“No one cares how much you know, until they know how much you care.”
The theme of this edition of The Edge is ‘people’. Our inspiration came from the Maaori whakatauki (proverb) which you can see in the editorial. Emotional intelligence provides a way to empathise, coach and celebrate the unique potential that people have.
It is around 19 years since I first read the seminal book on ‘Emotional Intelligence – Why It Can Matter More Than IQ’, written by Daniel Goleman, and it has been my ‘go to’ book ever since. The effect on me was profound. Like many others in health care, I had been focusing on gaining technical skills: clinical skills, managerial skills such as business planning and, as I moved into the world of improvement and innovation, expertise in relevant tools and methods. While Goleman confirms that all of these skills are important, he describes them as “entry-level requirements” and argues that leaders with emotional intelligence are more effective than those without.
Goleman (1996) describes emotional intelligence as a group of five skills:
Self awareness – knowing your own strengths, weaknesses, values, your own emotional state and your impact on others.
Self regulation – your ability to control any disruptive impulses or moods, suspend judgement and think before acting.
Motivation – optimism and a passion to achieve for the good of a situation rather than, for example, rewards of finance or status.
Empathy – an ability to understand the emotional make up of others and a skill in being able to work with people by responding positively to their emotional reactions.
Social skills – building rapport, excellence in developing relationships and networks, an ability to find common ground, to provide constructive feedback and to build and support high performing teams.

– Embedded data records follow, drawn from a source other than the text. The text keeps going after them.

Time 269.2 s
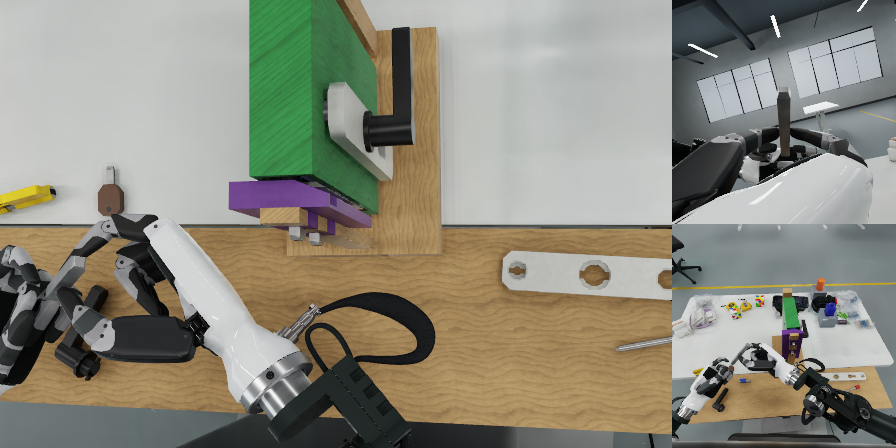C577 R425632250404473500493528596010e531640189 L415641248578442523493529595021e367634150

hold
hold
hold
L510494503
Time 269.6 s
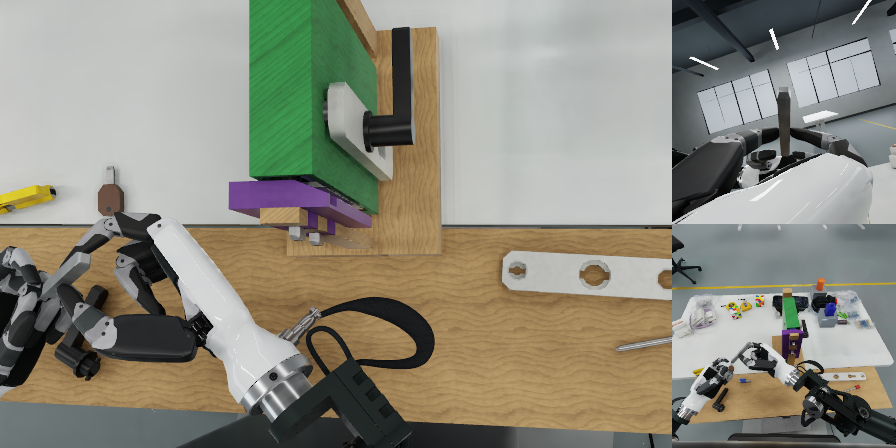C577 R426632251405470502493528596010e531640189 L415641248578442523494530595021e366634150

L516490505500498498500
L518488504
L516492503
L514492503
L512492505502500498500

These skills have been reflected in many books and articles on effective leadership and also surfaced when exploring the leader’s impact on the culture for innovation. We found that “Leaders have a disproportionately large effect on the cultures of organisations and systems. By their behaviours, leaders create the conditions that either hinder or aid innovation.” ( 2010 Maher, Plsek, Price Mugglestone). This relates to all of our time at work. If the leader is moody, ruthless and negative it is likely that the part of the organisation they are in will reflect that tone with a climate that is filled with anxiety, fear and staff who underperform. If the leader is authentically positive, empowering, curious and trustworthy, staff are more likely to be inspired, have high participation and teamwork and are more likely to achieve goals that are stretching.

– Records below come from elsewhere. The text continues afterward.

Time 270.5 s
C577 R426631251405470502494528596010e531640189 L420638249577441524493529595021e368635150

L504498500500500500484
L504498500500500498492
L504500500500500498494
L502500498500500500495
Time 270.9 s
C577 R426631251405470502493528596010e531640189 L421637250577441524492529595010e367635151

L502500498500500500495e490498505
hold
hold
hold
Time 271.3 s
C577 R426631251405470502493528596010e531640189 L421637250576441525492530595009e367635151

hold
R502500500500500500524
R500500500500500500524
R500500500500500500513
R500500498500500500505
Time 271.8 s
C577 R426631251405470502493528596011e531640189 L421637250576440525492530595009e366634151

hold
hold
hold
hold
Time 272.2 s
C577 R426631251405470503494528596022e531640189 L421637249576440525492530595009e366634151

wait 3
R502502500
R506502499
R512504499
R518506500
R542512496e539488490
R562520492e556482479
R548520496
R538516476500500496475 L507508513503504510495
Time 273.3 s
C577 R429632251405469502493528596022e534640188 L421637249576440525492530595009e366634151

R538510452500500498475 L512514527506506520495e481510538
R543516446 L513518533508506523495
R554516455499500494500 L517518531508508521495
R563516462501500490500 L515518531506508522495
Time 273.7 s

I have personally had the pleasure of working with leaders who have emotional intelligence. The feeling is palpably positive: not naively so, as all organisations have challenges, but there is a strong belief and passion to work to solve those challenges and a recognition that each person in a team or organisation can help to make that difference. I have also been in the position of working with leaders who have low emotional intelligence and witnessed the destruction that leaves. Staff who are very talented lose their self-esteem, feel crushed, become suspicious of one another and become sad and unproductive. I expect as you read through this you can also picture in your own mind your experiences of both types of leader. Which type of leader would you like to work with and, more importantly, which one do you aspire to be?

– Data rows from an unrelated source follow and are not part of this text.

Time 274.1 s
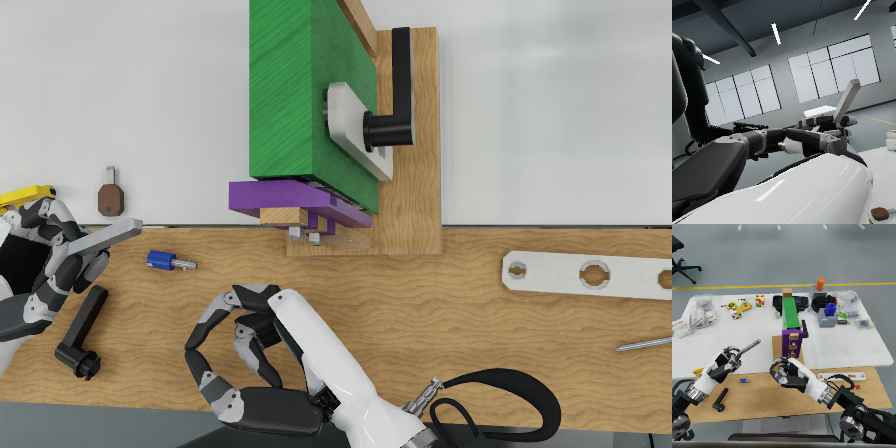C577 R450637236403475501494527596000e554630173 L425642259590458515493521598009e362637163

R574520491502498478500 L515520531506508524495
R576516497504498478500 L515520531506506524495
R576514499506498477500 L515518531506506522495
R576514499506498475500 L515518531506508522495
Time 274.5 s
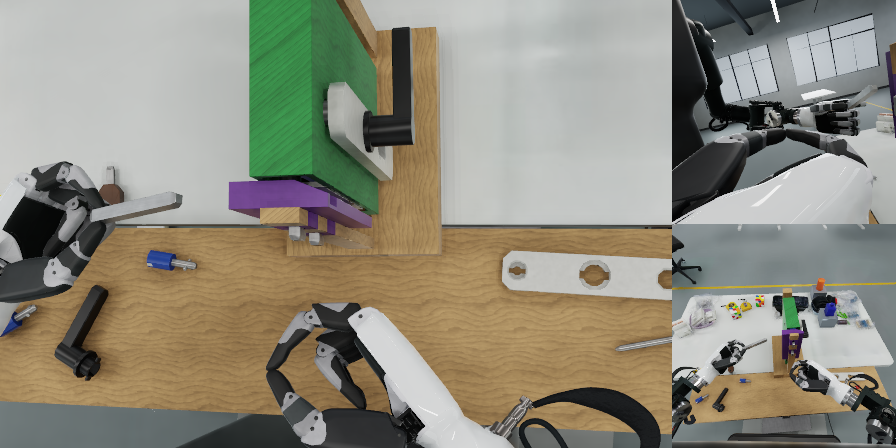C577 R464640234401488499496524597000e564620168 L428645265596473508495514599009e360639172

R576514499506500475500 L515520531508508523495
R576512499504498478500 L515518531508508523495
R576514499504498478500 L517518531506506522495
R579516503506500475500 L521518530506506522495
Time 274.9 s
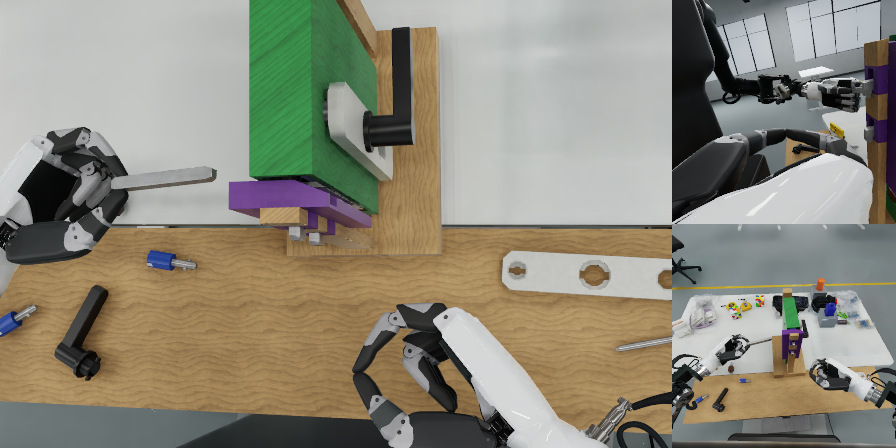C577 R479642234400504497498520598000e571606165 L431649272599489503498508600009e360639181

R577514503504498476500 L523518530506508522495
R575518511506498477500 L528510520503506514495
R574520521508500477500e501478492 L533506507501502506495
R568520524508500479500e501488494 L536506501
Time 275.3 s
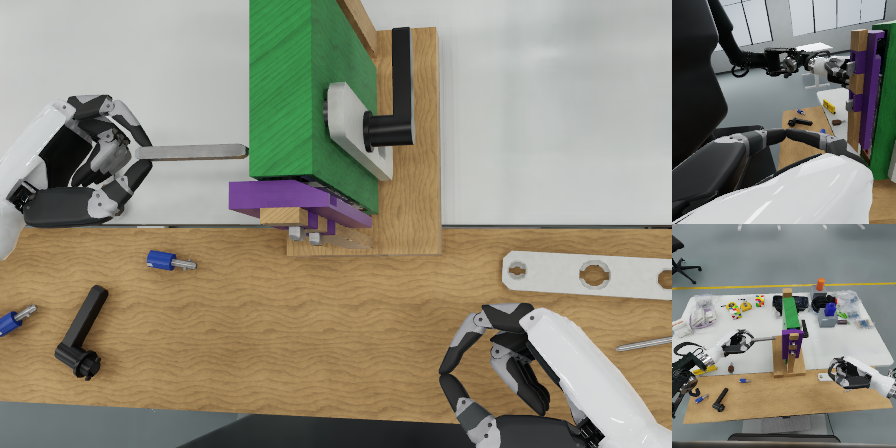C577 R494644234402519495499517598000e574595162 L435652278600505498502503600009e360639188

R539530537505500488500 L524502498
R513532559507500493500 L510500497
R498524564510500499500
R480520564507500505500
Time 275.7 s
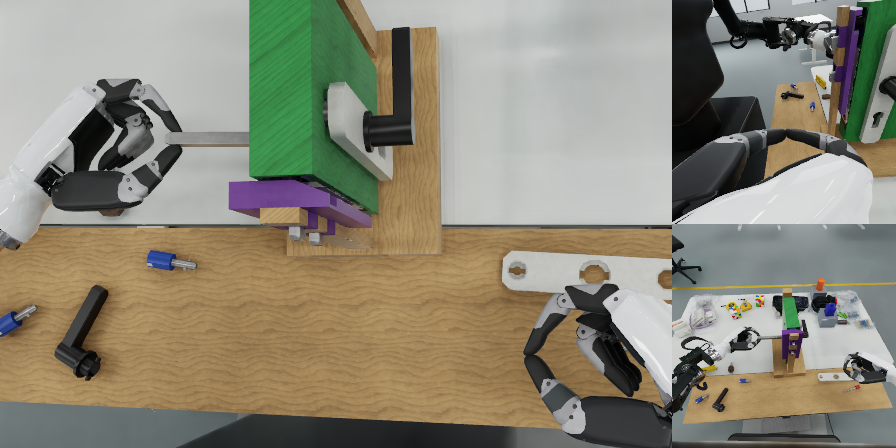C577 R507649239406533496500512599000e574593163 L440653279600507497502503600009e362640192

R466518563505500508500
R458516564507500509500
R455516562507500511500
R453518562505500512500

‘It’s about the people’, and a fundamental part of the leader’s role is to support the people we work with and those we serve. Goleman says “Modern medical care too often lacks emotional intelligence” (p 165). For patients and families each interaction with staff creates a potential for reassurance, explanation and dialogue, yet we often miss that opportunity for an emotional connection. ‘I have not got time’ is often the cry. Think seriously, think honestly and think creatively; if it was you or a member of your family, what would you need, want or expect from that interaction? Others are practising this level of emotional intelligence and connection. Learn from them. The same can be said for interacting with staff. Each interaction a leader has with staff is a fantastic opportunity for a positive connection leaving both people with a sense of purpose. There are many great role models. I urge every reader to find one and learn. Even if you already recognise and use some of the skills of emotional intelligence, we can all always learn more from each other.
All of us are privileged to be in leadership positions. Leadership is not the domain of those who may be senior in the organisational hierarchy; we are all leaders. Focussing on building your emotional intelligence will provide wonderful opportunities to work with individuals and teams to help reach both their and your full potential.
Goleman D. (1996) Emotional Intelligence – Why It Can Matter More Than IQ. Bloomsbury Publishing. London.
Maher L, Plsek P, Price J, Mugglestone M. (2010) A Practical Guide to Creating the Culture for Innovation. NHS Institute for Innovation and Improvement.